The photographer Andreas Gursky is obsessed by accumulations on which he manages a multitude of retouching on the tiniest details.

Executed in 1999, 99 cent captures the endless superimposed shelves offering identifiable consuming goods in stacks in a 99 c detail store in Los Angeles. A few characters provide the scale. A cityscape with a river is viewed beyond the unlimited transparent glass window. This chromogenic color print is 206 x 340 cm.

The number 6/6 was sold for $ 2.26M by Sotheby's on May 6, 2006, lot 8.

The theme could have been the unlimited consumerism in modern life. The artist did not confirm. He had managed to build an unprecedented image.

2
​2001 II Diptychon
​2006 SOLD for $ 2.5M by Phillips de Pury

99 cent II Diptychon is a replica executed in 2001 in an edition of six as a diptych of cibachrome prints in separate artist's frames 206 x 340 cm each.

A set was sold for $ 2.5M by Phillips de Pury on November 16, 2006, lot 38.

3
​2001 II Diptychon
2007 SOLD for £ 1.7M by Sotheby's

An example of the 99 cent II set was sold for £ 1.7M from a lower estimate of £ 900K by Sotheby's on February 7, 2007, lot 62.

Compared with the example above sold for $ 2.5M in 2006 by Phillips de Pury, it has the same size of the frames, the same original owner and the exhibition history is referring to other examples in both cases. It nevertheless may be another copy, as told by Wikipedia in the page describing the artwork.

2007 Frankfurt
2010 SOLD for $ 2.1M by Sotheby's

Frankfurt was executed by Gursky in 2007 on the theme of the busy activity of the airport.

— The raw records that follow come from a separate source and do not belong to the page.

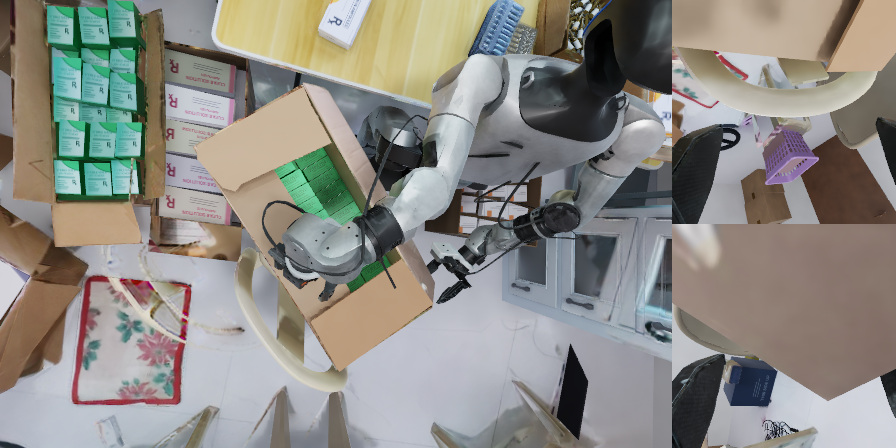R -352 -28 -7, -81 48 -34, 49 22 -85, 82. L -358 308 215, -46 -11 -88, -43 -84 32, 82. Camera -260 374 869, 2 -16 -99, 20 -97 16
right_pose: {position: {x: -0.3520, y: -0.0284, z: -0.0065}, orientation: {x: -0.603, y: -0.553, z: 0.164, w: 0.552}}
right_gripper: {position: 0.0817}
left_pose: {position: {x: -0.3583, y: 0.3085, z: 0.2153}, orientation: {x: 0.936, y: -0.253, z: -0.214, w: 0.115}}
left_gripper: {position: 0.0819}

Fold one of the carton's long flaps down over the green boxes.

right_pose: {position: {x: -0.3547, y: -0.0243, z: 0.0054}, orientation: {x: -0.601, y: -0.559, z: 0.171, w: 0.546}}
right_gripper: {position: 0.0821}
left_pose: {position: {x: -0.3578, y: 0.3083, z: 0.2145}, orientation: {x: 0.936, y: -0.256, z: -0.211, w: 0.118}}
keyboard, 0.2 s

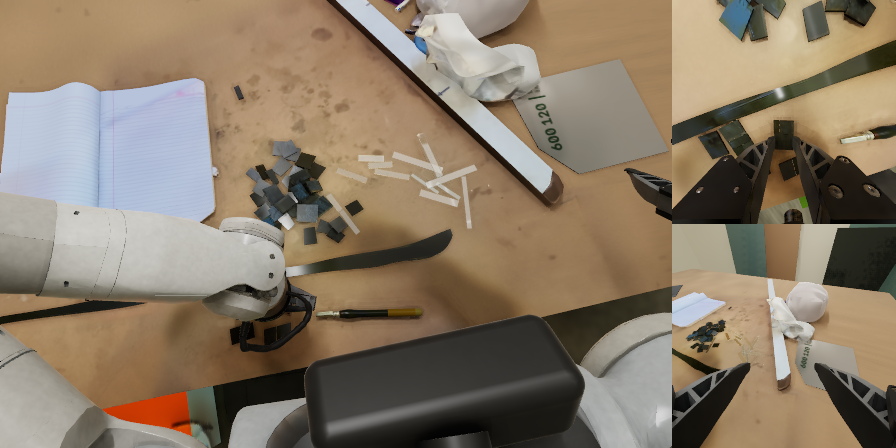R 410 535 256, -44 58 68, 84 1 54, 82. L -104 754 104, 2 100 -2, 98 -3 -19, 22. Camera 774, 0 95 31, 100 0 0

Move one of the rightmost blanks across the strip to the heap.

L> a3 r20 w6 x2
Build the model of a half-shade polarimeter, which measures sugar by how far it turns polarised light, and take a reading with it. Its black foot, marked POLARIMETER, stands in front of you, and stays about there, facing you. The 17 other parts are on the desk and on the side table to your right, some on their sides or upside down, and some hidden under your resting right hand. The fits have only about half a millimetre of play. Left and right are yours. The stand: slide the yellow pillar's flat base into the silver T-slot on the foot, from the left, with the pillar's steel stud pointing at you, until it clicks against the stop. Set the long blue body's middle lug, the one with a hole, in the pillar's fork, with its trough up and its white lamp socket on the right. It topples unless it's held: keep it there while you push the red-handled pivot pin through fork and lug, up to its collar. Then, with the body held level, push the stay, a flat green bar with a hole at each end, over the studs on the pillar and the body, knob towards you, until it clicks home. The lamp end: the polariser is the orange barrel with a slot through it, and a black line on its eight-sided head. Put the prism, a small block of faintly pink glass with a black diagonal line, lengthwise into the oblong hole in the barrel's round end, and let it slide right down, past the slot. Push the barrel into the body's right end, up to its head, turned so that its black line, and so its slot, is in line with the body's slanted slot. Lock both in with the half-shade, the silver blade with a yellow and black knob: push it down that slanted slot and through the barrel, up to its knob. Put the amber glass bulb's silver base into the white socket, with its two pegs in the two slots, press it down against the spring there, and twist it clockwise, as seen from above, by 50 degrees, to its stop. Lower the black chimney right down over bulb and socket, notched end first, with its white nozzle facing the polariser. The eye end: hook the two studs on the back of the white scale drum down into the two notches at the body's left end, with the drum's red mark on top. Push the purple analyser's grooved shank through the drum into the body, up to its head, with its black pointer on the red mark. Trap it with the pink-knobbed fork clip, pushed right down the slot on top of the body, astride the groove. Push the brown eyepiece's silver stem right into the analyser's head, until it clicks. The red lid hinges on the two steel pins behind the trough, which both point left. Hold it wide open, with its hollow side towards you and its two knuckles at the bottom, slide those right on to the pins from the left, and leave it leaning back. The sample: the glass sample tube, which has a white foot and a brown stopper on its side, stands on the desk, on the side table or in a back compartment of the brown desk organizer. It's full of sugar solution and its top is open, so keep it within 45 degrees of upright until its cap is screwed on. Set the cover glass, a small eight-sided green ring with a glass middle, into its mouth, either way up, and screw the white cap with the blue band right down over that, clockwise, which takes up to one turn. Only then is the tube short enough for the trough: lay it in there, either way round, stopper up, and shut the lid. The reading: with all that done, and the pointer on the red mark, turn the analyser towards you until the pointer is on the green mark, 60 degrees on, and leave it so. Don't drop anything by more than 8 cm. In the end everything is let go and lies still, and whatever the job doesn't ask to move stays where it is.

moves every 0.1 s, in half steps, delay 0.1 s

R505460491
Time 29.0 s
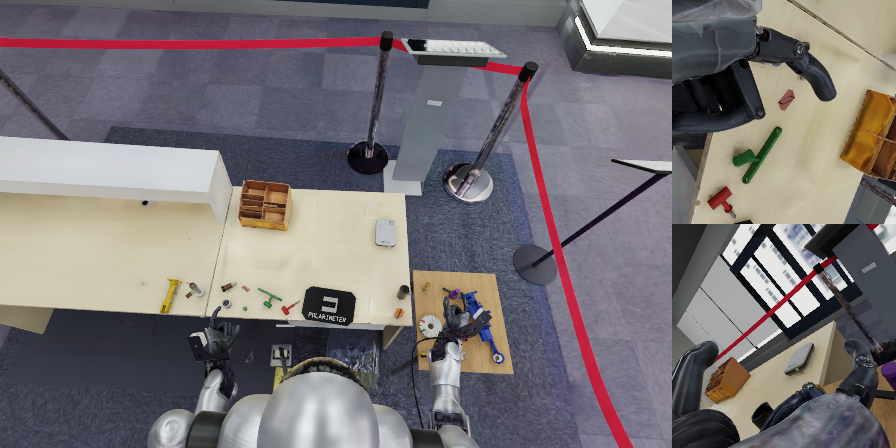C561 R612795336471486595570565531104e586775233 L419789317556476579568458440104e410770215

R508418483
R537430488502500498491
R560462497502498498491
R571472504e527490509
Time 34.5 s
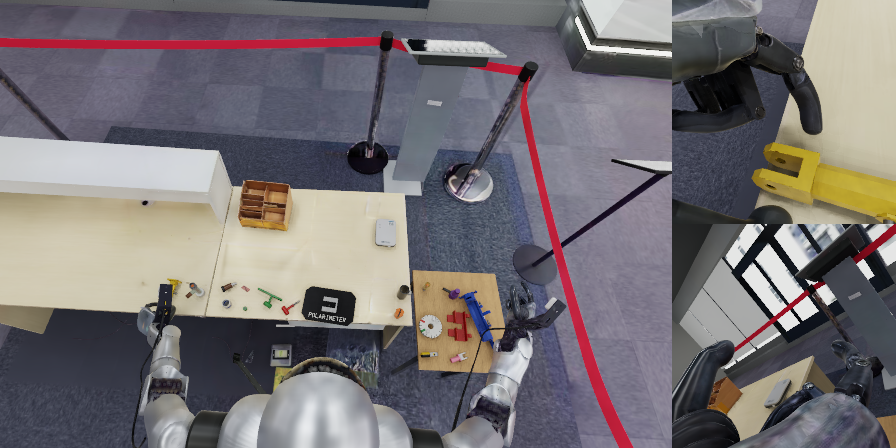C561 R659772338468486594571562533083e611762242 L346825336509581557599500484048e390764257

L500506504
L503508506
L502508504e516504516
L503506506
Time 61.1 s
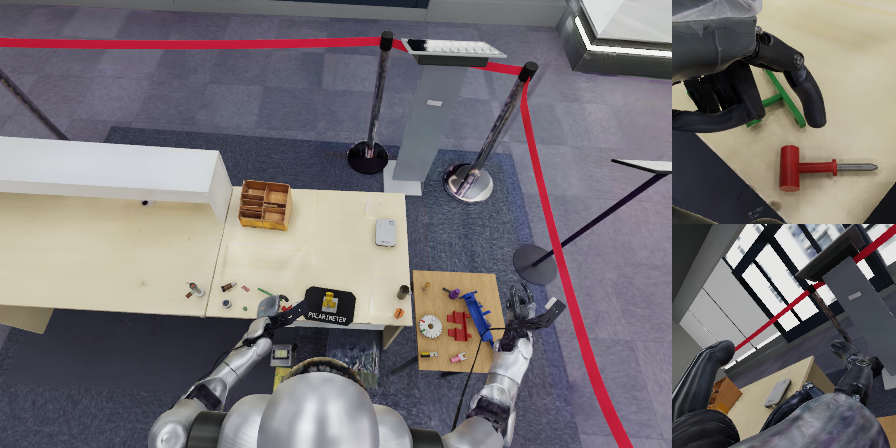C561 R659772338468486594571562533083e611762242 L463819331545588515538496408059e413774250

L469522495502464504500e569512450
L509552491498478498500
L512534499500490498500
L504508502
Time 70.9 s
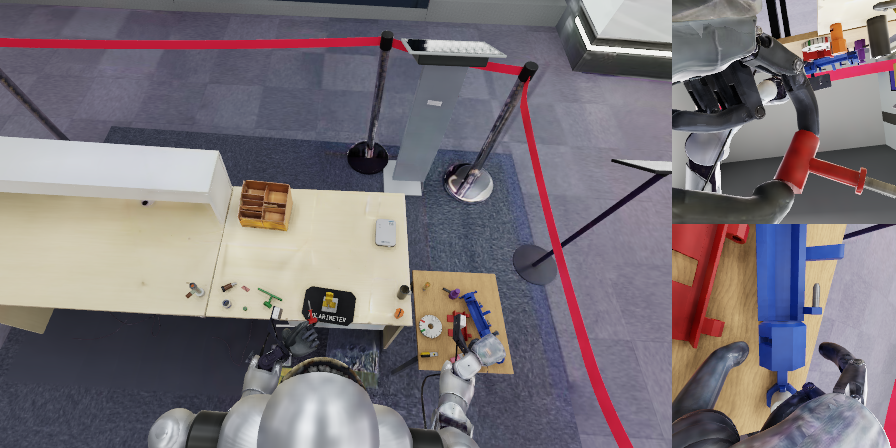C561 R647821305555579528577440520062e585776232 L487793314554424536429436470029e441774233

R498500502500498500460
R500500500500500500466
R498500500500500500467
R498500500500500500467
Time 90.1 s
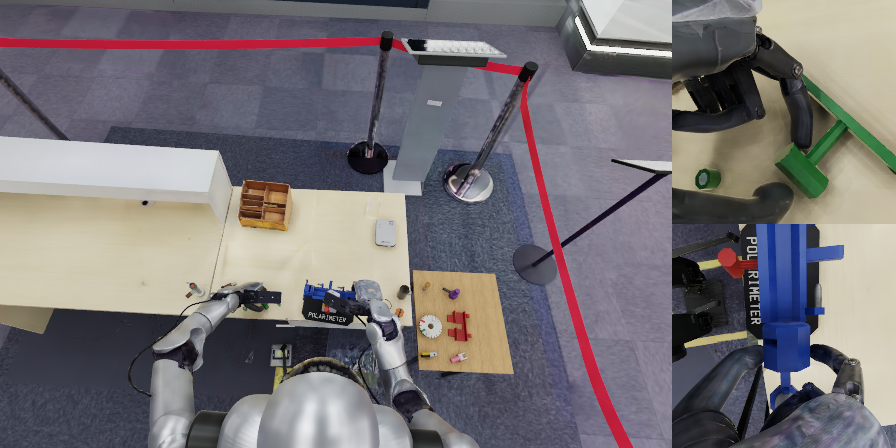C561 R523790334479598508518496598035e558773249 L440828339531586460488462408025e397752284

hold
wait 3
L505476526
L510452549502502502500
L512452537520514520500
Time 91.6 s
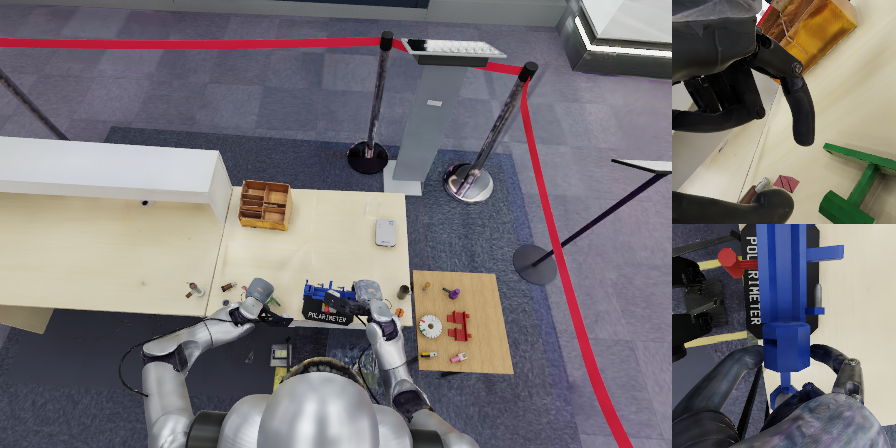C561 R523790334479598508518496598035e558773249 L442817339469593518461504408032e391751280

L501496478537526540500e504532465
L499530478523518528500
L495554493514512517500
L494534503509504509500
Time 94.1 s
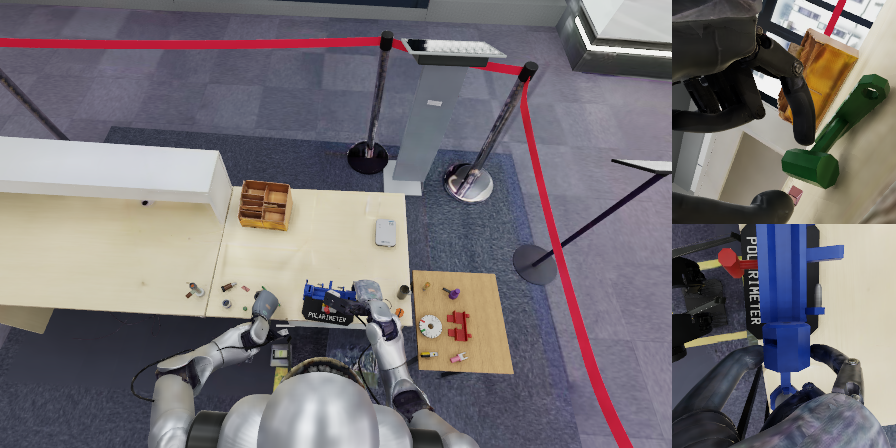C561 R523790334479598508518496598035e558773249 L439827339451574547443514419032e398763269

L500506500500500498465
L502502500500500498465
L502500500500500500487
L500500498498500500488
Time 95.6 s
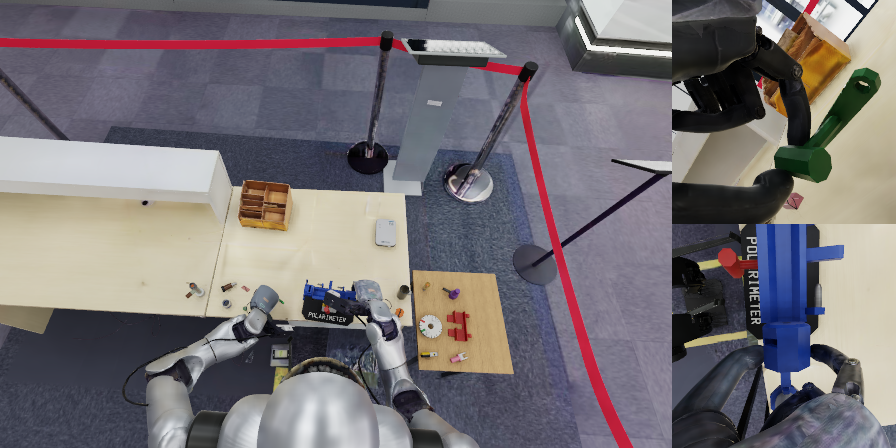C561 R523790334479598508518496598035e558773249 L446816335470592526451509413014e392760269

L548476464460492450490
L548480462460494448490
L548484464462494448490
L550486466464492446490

It is made of two registers. The upper part, in two thirds of the overall height, displays the huge board that provides the information on the departures, symbolizing the geographic world. The lower part features the people in small clusters, well lit in the style of Gursky's early stock exchange halls, representing the isolated place of the individual in the world.

Gursky succeeds to express the realistic ambience in the main room of the airport after transforming all the details by his usual digital technique.

Frankfurt was made in C-print mounted on Plexiglas in an artist's frame. The number 5 from the edition of six, 240 x 510 cm, was sold for $ 2.1M from a lower estimate of $ 1.2M by Sotheby's on November 9, 2010, lot 8.

2009 Chicago III
2013 SOLD for £ 2.15M by Sotheby's

Amidst the five pieces by Gursky sold on June 25, 2013 by Sotheby's, two photos were made in a later phase of the Stock Exchanges series.

As he had done between Rhein and Rhein II, Gursky reworked Chicago from his database of images. Made in 2009 from photos of 1999, the monumental Chicago III, 201 x 285 cm,  offers to the observer a texture similar as the most careful drippings by Pollock. It was sold for £ 2.15M from a lower estimate of £ 600K, lot 26. Please watch the video shared by Sotheby's.

The white robes of Kuwait, 2008, 210 x 286 cm, form an abstraction in a lighter tone. It was sold for £ 660K from a lower estimate of £ 400K.

The above dimensions do not include frames.